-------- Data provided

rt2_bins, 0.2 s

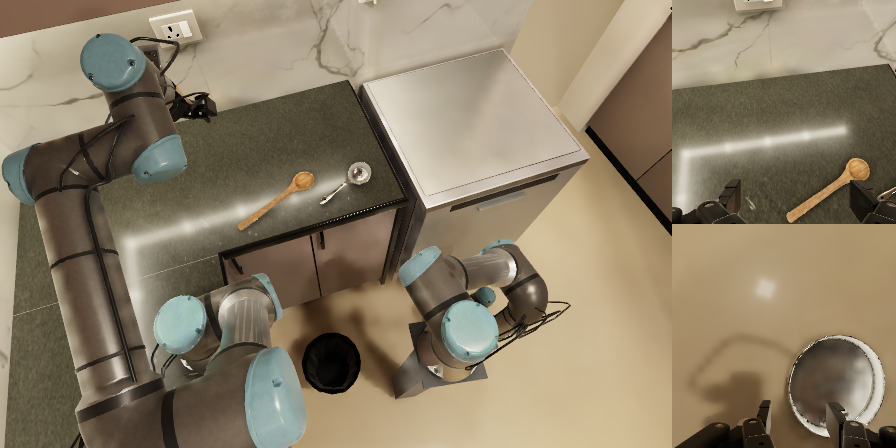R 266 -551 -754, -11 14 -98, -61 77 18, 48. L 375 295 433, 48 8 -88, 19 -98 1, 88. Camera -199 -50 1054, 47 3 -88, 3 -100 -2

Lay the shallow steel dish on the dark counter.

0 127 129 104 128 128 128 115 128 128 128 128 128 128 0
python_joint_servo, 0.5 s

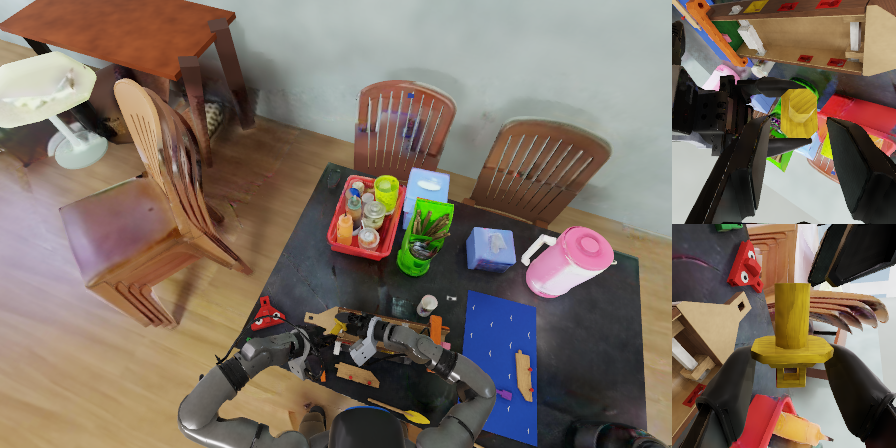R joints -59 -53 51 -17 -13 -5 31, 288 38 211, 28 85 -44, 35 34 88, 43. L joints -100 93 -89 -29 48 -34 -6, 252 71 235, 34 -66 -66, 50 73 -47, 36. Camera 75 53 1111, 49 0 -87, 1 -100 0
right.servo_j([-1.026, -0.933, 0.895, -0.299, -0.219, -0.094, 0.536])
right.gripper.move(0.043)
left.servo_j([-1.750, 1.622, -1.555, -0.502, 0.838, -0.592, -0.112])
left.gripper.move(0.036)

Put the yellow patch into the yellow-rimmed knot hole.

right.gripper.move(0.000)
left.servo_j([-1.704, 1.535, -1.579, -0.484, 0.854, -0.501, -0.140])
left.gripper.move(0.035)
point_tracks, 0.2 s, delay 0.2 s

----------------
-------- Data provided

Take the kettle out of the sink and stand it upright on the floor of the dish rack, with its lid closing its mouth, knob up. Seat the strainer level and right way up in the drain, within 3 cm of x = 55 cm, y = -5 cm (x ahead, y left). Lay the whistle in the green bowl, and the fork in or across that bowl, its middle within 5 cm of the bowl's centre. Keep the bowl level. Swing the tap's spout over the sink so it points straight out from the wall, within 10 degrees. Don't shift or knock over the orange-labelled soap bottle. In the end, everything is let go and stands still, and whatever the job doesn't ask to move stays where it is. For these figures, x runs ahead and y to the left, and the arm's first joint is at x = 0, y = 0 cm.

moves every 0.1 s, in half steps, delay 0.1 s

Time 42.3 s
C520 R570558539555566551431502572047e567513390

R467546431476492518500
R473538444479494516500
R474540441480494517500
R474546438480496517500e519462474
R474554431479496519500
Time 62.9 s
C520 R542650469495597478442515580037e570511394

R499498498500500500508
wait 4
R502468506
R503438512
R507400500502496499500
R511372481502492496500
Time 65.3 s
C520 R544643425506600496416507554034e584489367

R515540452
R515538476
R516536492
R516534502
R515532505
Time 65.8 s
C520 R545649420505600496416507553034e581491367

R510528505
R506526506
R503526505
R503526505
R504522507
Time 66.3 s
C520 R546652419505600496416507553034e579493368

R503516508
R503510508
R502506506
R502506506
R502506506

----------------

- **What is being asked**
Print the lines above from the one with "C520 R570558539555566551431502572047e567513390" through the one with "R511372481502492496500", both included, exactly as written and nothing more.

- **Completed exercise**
C520 R570558539555566551431502572047e567513390

R467546431476492518500
R473538444479494516500
R474540441480494517500
R474546438480496517500e519462474
R474554431479496519500
Time 62.9 s
C520 R542650469495597478442515580037e570511394

R499498498500500500508
wait 4
R502468506
R503438512
R507400500502496499500
R511372481502492496500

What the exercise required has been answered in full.